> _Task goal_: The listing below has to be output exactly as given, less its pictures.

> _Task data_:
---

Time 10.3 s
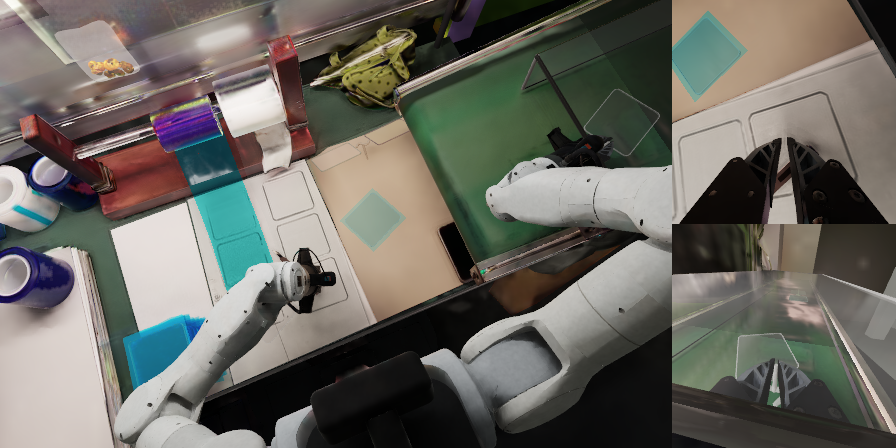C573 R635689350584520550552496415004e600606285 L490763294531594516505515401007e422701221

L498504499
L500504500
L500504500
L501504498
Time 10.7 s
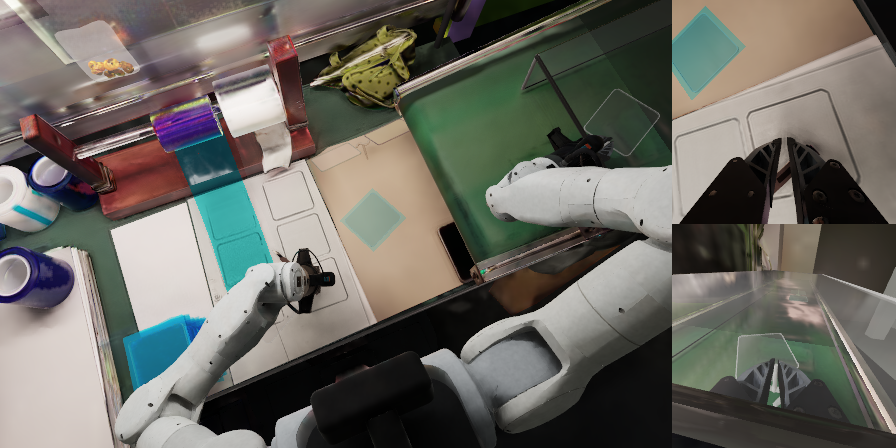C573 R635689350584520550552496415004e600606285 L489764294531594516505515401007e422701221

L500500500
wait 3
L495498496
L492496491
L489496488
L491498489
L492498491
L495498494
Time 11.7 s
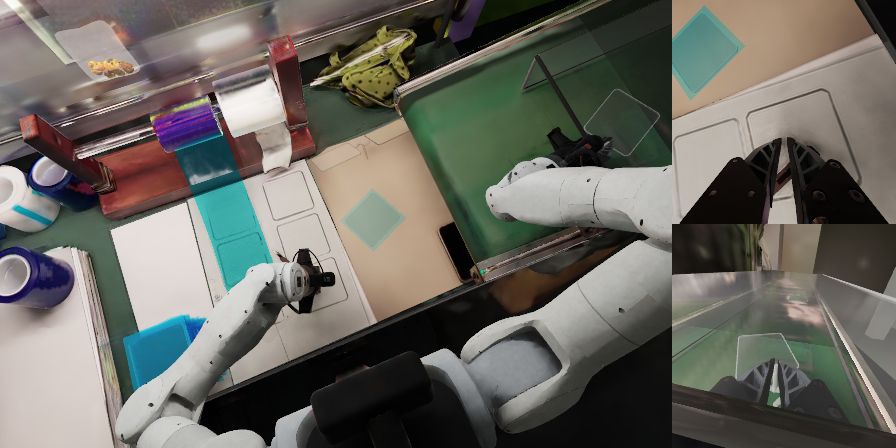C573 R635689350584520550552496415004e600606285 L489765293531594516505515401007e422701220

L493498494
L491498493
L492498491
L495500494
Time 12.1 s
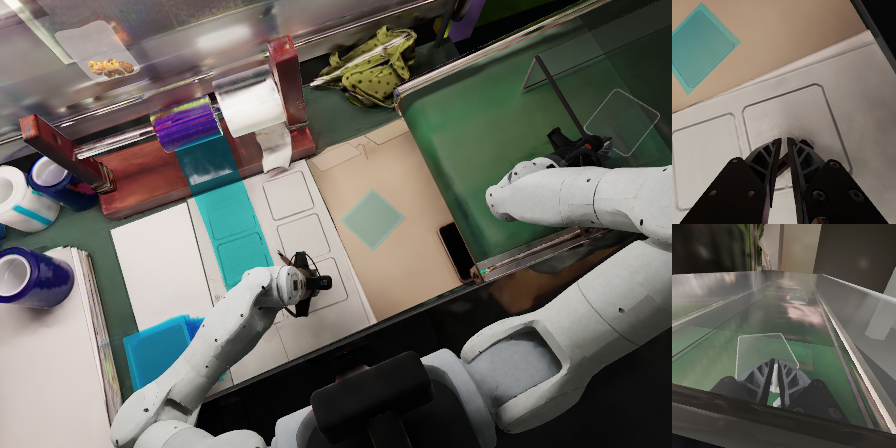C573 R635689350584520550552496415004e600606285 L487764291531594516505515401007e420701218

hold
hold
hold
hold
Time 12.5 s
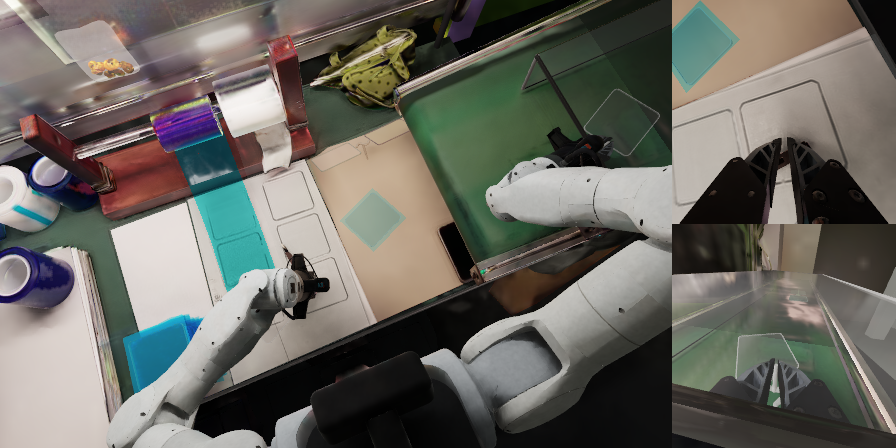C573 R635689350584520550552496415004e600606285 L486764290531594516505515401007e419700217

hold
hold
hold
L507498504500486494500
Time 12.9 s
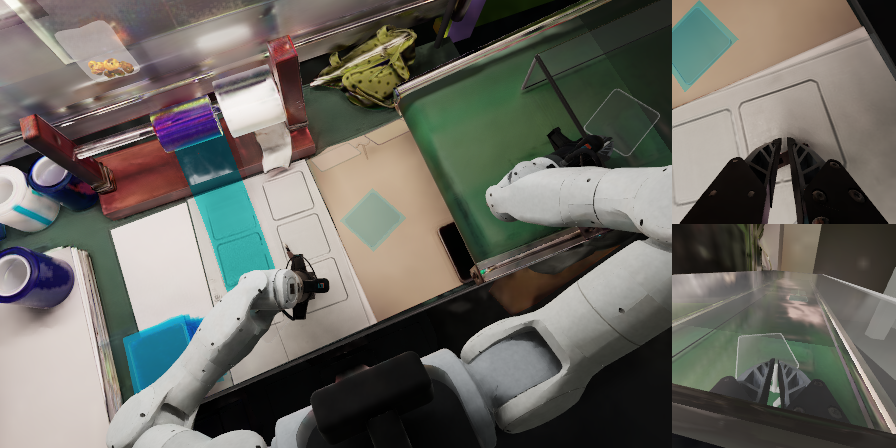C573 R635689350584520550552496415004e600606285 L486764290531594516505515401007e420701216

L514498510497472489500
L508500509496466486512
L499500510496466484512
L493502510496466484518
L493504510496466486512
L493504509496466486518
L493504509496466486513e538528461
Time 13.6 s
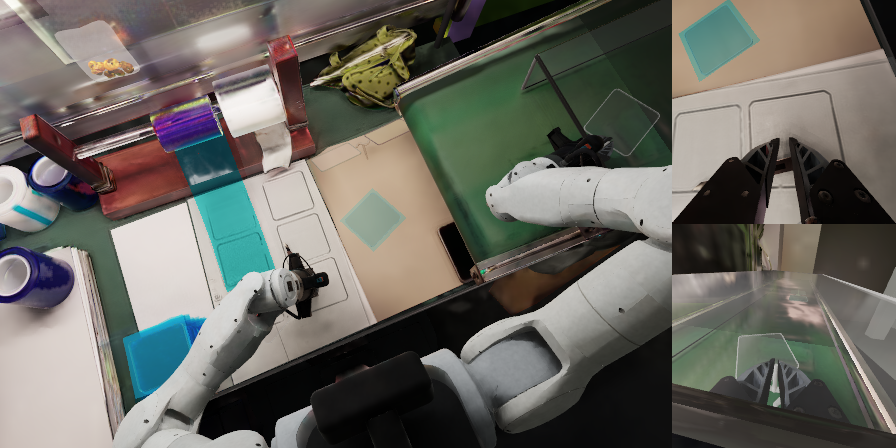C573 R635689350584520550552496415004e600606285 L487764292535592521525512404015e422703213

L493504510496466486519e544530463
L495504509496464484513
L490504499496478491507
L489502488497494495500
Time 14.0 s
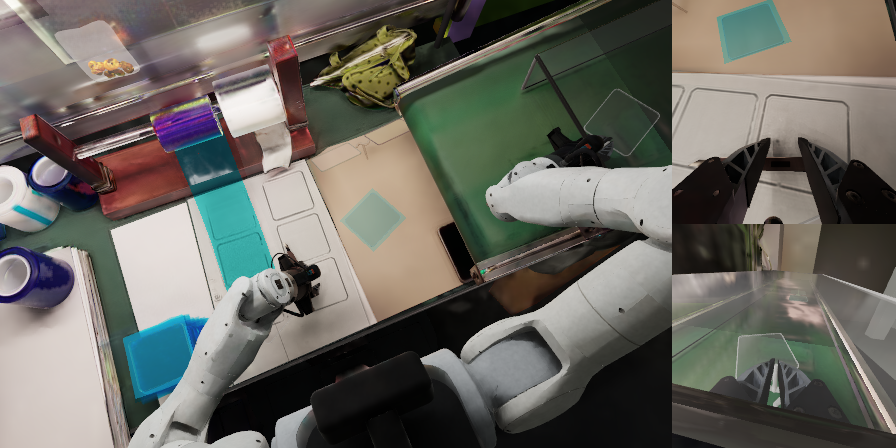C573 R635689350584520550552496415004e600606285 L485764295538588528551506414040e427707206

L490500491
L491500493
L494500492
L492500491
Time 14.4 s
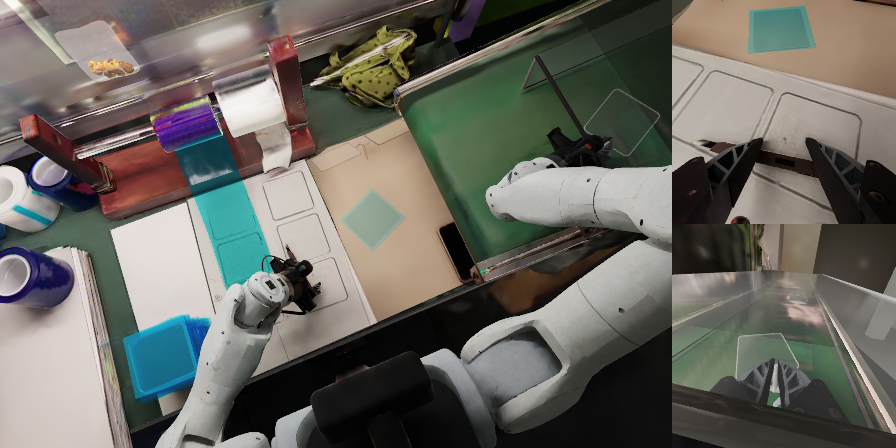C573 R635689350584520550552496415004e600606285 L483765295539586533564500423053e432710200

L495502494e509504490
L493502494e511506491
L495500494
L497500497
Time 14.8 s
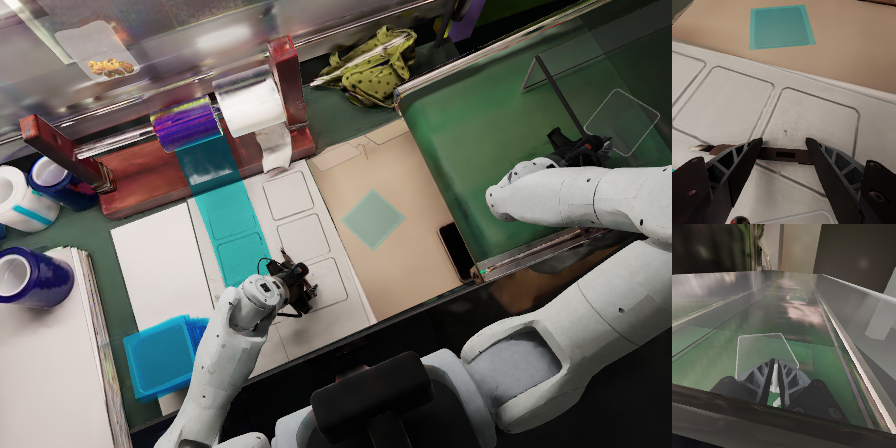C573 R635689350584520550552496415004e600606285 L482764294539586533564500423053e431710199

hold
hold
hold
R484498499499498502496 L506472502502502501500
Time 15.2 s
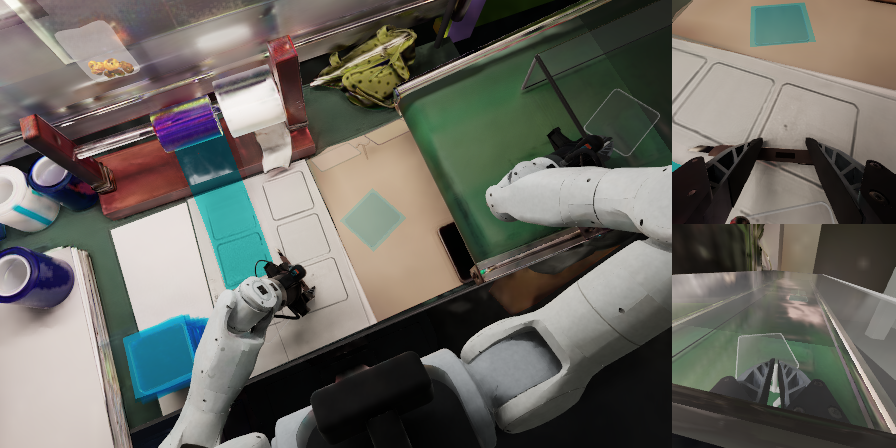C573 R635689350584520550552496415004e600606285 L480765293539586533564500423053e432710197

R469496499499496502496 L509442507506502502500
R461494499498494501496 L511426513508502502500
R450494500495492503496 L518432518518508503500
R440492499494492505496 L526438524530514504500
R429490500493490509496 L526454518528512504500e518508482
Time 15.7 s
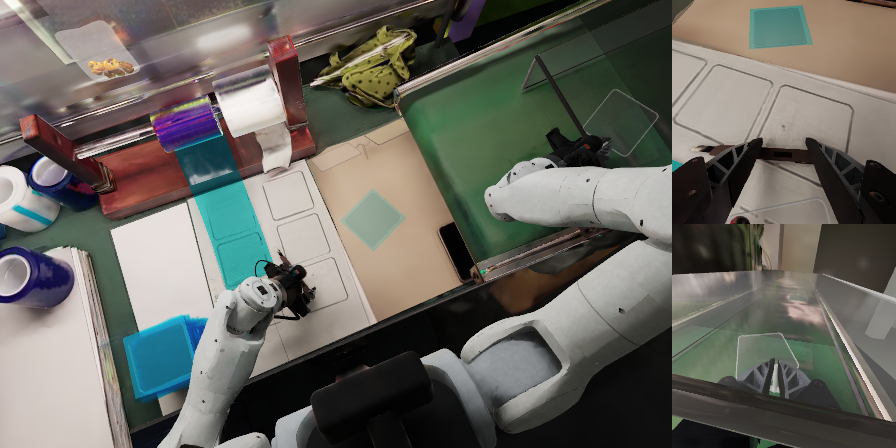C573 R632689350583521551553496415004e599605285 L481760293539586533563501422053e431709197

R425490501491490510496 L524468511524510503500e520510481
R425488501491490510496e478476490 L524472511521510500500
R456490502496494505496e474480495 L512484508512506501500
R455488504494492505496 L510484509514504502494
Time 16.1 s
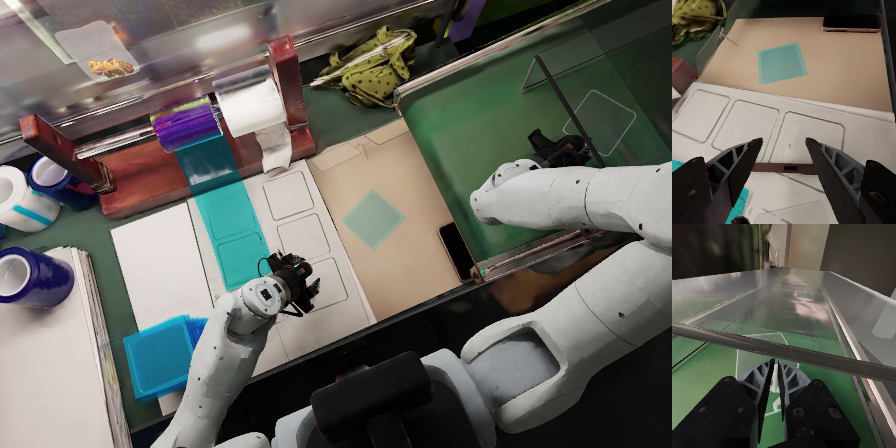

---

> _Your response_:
Time 10.3 s
C573 R635689350584520550552496415004e600606285 L490763294531594516505515401007e422701221

L498504499
L500504500
L500504500
L501504498
Time 10.7 s
C573 R635689350584520550552496415004e600606285 L489764294531594516505515401007e422701221

L500500500
wait 3
L495498496
L492496491
L489496488
L491498489
L492498491
L495498494
Time 11.7 s
C573 R635689350584520550552496415004e600606285 L489765293531594516505515401007e422701220

L493498494
L491498493
L492498491
L495500494
Time 12.1 s
C573 R635689350584520550552496415004e600606285 L487764291531594516505515401007e420701218

hold
hold
hold
hold
Time 12.5 s
C573 R635689350584520550552496415004e600606285 L486764290531594516505515401007e419700217

hold
hold
hold
L507498504500486494500
Time 12.9 s
C573 R635689350584520550552496415004e600606285 L486764290531594516505515401007e420701216

L514498510497472489500
L508500509496466486512
L499500510496466484512
L493502510496466484518
L493504510496466486512
L493504509496466486518
L493504509496466486513e538528461
Time 13.6 s
C573 R635689350584520550552496415004e600606285 L487764292535592521525512404015e422703213

L493504510496466486519e544530463
L495504509496464484513
L490504499496478491507
L489502488497494495500
Time 14.0 s
C573 R635689350584520550552496415004e600606285 L485764295538588528551506414040e427707206

L490500491
L491500493
L494500492
L492500491
Time 14.4 s
C573 R635689350584520550552496415004e600606285 L483765295539586533564500423053e432710200

L495502494e509504490
L493502494e511506491
L495500494
L497500497
Time 14.8 s
C573 R635689350584520550552496415004e600606285 L482764294539586533564500423053e431710199

hold
hold
hold
R484498499499498502496 L506472502502502501500
Time 15.2 s
C573 R635689350584520550552496415004e600606285 L480765293539586533564500423053e432710197

R469496499499496502496 L509442507506502502500
R461494499498494501496 L511426513508502502500
R450494500495492503496 L518432518518508503500
R440492499494492505496 L526438524530514504500
R429490500493490509496 L526454518528512504500e518508482
Time 15.7 s
C573 R632689350583521551553496415004e599605285 L481760293539586533563501422053e431709197

R425490501491490510496 L524468511524510503500e520510481
R425488501491490510496e478476490 L524472511521510500500
R456490502496494505496e474480495 L512484508512506501500
R455488504494492505496 L510484509514504502494
Time 16.1 s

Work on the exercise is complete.